Fortunately, there is no such thing as 23.976 drop, otherwise if you needed 23.976 drop, you would not be able to do this trick (because there is no such thing as 24 drop, so the frame counting would be wrong)...

Oh, and BTW while 23.98 is an approximation for 23.976, even 23.976 is an approximation for the true rate, which is 24 * 1000 / 1001, which is actually 23.976023976023976(repeated)... But hey, that's mightily splitting hairs...

Hope this helps...

Brilliant! Thanks for that, as I wouldn't have thought of it. Yes, LTC. But on the point of approximations, all the literature I've seen states that the differential is .1% (not 1000/1001) this also being the diff between 30fps and 29.97fps. As you say, it's splitting hairs. But it leads to other questions. Is there some lit that explains the basic reason for these differentials?

The literature you site is not the SMPTE spec, then...

The difference really is 1000/1001, and it is for 29.97 as well (which is actually 29.97002997002997(repeats)...).
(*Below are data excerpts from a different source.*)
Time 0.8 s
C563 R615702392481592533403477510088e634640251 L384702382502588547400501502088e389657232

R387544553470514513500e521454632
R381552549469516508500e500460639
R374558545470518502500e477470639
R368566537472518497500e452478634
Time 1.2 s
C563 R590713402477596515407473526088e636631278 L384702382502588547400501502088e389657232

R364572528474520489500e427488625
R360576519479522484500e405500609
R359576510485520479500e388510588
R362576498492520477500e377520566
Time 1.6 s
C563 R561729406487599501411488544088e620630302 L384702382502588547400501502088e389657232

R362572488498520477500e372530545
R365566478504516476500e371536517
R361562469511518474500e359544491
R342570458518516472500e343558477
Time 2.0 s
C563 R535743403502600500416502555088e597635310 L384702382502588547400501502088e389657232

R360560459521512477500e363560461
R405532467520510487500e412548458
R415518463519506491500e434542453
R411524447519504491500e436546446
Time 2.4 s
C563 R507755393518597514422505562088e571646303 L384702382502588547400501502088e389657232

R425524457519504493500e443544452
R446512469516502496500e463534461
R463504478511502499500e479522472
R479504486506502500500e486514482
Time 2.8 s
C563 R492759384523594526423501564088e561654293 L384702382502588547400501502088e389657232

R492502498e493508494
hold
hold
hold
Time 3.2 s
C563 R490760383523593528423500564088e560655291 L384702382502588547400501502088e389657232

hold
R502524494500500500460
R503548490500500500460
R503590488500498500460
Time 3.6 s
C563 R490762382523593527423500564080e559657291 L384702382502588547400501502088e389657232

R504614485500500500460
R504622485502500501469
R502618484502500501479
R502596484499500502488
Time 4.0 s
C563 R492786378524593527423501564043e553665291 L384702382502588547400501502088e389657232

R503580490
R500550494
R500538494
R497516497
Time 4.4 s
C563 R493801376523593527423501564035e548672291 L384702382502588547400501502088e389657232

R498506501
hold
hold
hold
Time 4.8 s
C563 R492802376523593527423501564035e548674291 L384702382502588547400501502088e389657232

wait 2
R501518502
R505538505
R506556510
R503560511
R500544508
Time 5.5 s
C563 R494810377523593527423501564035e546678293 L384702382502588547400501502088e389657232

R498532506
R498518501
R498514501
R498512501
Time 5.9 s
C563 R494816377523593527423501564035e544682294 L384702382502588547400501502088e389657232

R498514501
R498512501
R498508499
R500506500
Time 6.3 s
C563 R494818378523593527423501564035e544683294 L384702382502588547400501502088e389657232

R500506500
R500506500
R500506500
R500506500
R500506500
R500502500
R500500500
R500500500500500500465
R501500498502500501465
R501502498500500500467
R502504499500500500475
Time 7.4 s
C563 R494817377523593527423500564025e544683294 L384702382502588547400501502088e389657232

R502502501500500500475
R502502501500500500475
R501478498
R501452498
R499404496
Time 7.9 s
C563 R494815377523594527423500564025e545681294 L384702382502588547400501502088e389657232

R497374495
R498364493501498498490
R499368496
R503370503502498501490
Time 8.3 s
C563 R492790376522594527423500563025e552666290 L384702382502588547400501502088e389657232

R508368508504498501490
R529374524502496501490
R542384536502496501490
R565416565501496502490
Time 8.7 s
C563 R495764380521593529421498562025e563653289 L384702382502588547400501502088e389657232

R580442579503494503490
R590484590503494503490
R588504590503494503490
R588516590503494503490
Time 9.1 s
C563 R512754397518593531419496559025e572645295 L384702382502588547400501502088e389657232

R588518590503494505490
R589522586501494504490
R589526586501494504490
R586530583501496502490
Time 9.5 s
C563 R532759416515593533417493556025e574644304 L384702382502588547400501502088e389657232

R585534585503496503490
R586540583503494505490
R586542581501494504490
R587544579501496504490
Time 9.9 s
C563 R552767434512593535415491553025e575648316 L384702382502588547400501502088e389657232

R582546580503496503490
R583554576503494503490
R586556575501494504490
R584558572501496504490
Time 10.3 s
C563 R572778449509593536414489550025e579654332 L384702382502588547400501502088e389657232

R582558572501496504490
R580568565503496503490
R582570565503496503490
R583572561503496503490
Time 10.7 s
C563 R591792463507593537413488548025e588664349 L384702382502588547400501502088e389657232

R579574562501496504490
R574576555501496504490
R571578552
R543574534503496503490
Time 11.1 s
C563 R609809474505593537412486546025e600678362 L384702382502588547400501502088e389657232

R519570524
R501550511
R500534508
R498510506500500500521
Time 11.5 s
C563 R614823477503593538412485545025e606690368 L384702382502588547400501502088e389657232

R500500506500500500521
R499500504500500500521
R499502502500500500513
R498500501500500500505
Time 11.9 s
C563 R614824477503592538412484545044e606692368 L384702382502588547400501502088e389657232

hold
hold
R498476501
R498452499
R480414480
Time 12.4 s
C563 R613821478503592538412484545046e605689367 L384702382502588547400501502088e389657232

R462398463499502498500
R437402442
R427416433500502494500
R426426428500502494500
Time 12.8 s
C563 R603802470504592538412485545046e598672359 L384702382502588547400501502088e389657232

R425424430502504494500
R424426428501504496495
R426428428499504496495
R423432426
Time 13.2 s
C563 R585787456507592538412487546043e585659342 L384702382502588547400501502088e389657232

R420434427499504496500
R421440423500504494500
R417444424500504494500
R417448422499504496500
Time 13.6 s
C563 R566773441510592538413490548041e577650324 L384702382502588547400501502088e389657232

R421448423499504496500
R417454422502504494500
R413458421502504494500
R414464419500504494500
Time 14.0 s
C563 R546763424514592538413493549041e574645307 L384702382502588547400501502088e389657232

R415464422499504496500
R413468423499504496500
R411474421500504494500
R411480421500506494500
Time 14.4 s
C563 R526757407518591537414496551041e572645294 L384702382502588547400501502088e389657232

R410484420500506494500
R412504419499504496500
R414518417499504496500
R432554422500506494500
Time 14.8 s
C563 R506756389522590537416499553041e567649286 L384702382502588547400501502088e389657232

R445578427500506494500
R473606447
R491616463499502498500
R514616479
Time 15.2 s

It does increase the frame period by exactly 0.1%, because period is the inverse of rate, so the ratio is 1001/1000 for period, but the frame rate ratio is 1000/1001, which 99.9000999000999(repeats)% by the specification (and actual electrical behaviour, for analogue) for NTSC video, which truly has a rate of 30 * 1000 / 1001.

The SMPTE spec is not online, of course, but you can find this in various articles online (like <http://www.philrees.co.uk/articles/timecode.htm>) and it is glossed over in other articles (like the Wikipedia entry for NTSC, which states that the rate is "approximately" 29.97).

This also actually makes it much easier for audio, BTW, since at the true NTSC rate, audio has exactly 1601.6 samples per frame (note that samples/frame is the frame period in samples), or, more to the point, 8008 samples per 5 frames, repeating as the pattern {1602, 1601, 1602, 1601, 1602}, which you may hear referred to as the "SMPTE cadence". Whereas if it truly were exactly 29.97 fps, then audio would run at 1601.601601601601(repeats) samples per frame, which (for all practical purposes, given the 24-hour limit of timecode) "never" resolves to a useful number...

Of course the error creep due to this subtle difference is gradual, and for video is largely inconsequential, since you would not be off by a full frame until after 1,000,000 frames, which is about 9 hours... But for sub-frame accuracy (which is more a concern for audio), you will be off by 1 sample after 1,000,000 samples, which (at 48kHz) is just 20 seconds, and off by about a tenth of a frame after "just" an hour...

While most video-related apps (such as FCP, Avid, and I think Premiere) deal with this correctly, a surprising number of DAWs (even the ones purporting to be used by audio-for-video folks) do not. DP used to do this calculation incorrectly (even as late as 5.13, IIRC), but nowadays (since maybe 6.0) they do the math correctly. You can verify this by setting the frame rate in DP to 29.97 non-drop (makes the calculations of TC to frame count easier...), and then set the TC to exactly 300,000 frames (i.e. 02:46:40:00 in non-drop TC, since the timecode rate (not frame rate!) of non-drop is 30fps). Set DP's other counter to samples, and you'll see 480480000. That is precisely right, whereas if the frame rate were truly (exactly) 29.97, then the sample count would be 480480480(.480(repeats)). So DP is (correctly) using the true NTSC frame rate of (30 * 1000 / 1001), rather than the approximate NTSC rate of 29.97. Another test is to set the _non_-drop TC in DP to 00:00:20:25 (625 frames), and note that the sample count is 1001000; again, if the frame rate were truly 29.97, that would show 1001001 (i.e. 625 frames / 29.97 fps * 48000 samples / second = 1001001.001001(repeats)).

Hope this helps clarify...

Awesome dp-user! You have just given me more clarification on this topic than any source I have found prior. Thanks so much. Also, good to know DP is "up to speed" on this issue.

MOTU's mk3 FireWire interfaces can send and receive LTC
at 23.976, 24, 25, 30 drop, and the standard frame rates.